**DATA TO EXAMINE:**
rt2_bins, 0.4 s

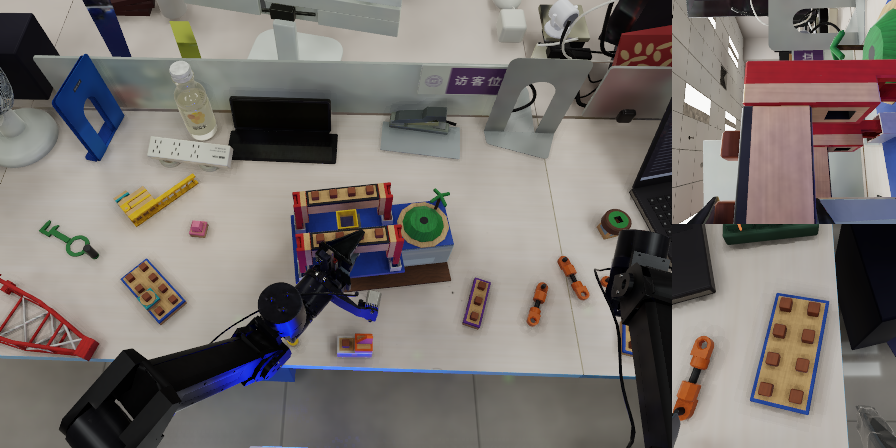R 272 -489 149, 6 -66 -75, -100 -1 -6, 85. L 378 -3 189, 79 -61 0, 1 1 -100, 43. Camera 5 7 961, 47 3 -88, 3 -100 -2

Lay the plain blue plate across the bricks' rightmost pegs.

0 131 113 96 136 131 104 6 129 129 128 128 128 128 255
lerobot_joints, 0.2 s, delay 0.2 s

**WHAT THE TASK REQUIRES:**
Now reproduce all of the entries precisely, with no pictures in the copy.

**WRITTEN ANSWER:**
rt2_bins, 0.4 s

R 272 -489 149, 6 -66 -75, -100 -1 -6, 85. L 378 -3 189, 79 -61 0, 1 1 -100, 43. Camera 5 7 961, 47 3 -88, 3 -100 -2

Lay the plain blue plate across the bricks' rightmost pegs.

0 131 113 96 136 131 104 6 129 129 128 128 128 128 255
lerobot_joints, 0.2 s, delay 0.2 s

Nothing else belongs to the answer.